Disgruntled calm reigns. "That ends my little show for right now. I suspect I will be adding to the collection as time slips away, but before I go, girls, let me share an amusing personal anecdote about the current (or regnant) Big Mr. Sunbeam. This is rich: Big Mr. Sunbeam has only seen two episodes of Star Trek in his whole rat life: one was the Little Green Men on Deep Space Nine -- the Big Mister has lots of unresolved post-Freudian issues, and he loves weirdly to see 50's men smoking so this was right up his alley. Mischievously, I told him all the actors who play Ferengis went to Julliard, implying that they got in through a quota system since he thinks -- dope that he is -- that Ferengis are real, like, you know, Latvians or something. Oh, did he throw a big right-wing-nut fit about entitlement!! What fun!! But the really rich thing is that he's only seen part of one episode of the Next Generation, and that's Allegiance. And so he thinks that the evil-twin Jean Luc IS Jean Luc and that the whole show, episode after episode, consists (ala the old Mitch Miller show) of Jean Luc standing around Ten Forward singing vaguely slashy sailor songs with the other boys. So when I leave the extremely subtle pleasures of the Sunbeam connubial bed and say, "Well, baby, I'm going to tear me off a slice of that there Jean-Luc," he starts doing what he thinks is a brilliant Patrick Stewart imitation and singing something like: "Oh come you lads who plow the sea remember the gospel of Sir Winston C. he said sailor life was nothing but rum, the lash, and sodomeeeeeeee"* "and laughs his Big Sunbeam head off.
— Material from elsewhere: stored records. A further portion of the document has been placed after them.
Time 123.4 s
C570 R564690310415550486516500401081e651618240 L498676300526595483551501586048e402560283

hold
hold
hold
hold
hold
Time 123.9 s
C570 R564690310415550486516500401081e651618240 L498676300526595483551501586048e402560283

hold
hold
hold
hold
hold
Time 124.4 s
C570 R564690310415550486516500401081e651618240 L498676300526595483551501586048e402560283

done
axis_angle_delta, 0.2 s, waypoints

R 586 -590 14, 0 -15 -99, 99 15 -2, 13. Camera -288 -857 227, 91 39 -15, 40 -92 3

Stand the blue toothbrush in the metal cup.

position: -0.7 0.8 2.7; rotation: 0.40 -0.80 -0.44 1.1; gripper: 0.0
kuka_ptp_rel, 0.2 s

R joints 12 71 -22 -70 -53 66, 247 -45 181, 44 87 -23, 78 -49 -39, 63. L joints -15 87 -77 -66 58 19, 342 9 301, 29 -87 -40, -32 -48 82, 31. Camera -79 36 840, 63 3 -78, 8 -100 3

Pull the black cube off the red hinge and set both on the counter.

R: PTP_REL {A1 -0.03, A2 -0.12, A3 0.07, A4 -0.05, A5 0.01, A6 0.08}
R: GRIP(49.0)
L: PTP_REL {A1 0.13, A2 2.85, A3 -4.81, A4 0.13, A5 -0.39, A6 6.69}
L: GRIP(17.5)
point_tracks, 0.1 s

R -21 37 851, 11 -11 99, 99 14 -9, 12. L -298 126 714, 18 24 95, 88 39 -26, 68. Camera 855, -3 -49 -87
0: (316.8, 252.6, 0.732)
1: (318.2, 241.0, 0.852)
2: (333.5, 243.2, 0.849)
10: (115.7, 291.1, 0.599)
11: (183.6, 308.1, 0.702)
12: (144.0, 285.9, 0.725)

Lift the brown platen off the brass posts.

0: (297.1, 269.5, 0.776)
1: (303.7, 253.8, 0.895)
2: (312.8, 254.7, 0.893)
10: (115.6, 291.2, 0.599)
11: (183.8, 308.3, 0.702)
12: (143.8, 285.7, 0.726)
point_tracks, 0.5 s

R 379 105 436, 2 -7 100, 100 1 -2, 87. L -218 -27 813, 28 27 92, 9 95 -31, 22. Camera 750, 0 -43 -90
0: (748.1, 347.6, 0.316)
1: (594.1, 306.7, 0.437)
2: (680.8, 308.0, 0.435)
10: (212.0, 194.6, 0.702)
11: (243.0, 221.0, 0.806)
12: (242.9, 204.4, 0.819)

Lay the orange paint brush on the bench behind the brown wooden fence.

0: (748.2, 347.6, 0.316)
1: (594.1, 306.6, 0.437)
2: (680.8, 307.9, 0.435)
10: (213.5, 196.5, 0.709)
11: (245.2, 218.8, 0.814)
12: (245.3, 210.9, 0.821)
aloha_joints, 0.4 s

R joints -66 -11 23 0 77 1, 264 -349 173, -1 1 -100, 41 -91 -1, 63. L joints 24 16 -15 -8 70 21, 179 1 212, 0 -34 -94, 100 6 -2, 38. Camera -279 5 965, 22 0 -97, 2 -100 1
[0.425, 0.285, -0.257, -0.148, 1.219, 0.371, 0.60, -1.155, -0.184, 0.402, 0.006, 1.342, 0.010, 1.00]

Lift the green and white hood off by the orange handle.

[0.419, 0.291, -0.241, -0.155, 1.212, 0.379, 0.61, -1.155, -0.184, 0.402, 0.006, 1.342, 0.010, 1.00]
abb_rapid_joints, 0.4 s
"*The cream of the jest is that Winston Churchill once said that 19th century sailing life was nothing but rum, sodomy, and the lash; a nice phrase, eh? The Enigmatic Big Miss Sunbeam admires the pithiness of the phrase, although, as one of nature's bolsheviks, she really hates that old right-winger Churchill."

*Sigh*. "I guess I better walk the dogs." The audience sighs with her. "Probably that's enough book-larnin' for today. Okay, ladies, let's put on our brute drag and rave!!" And so they did.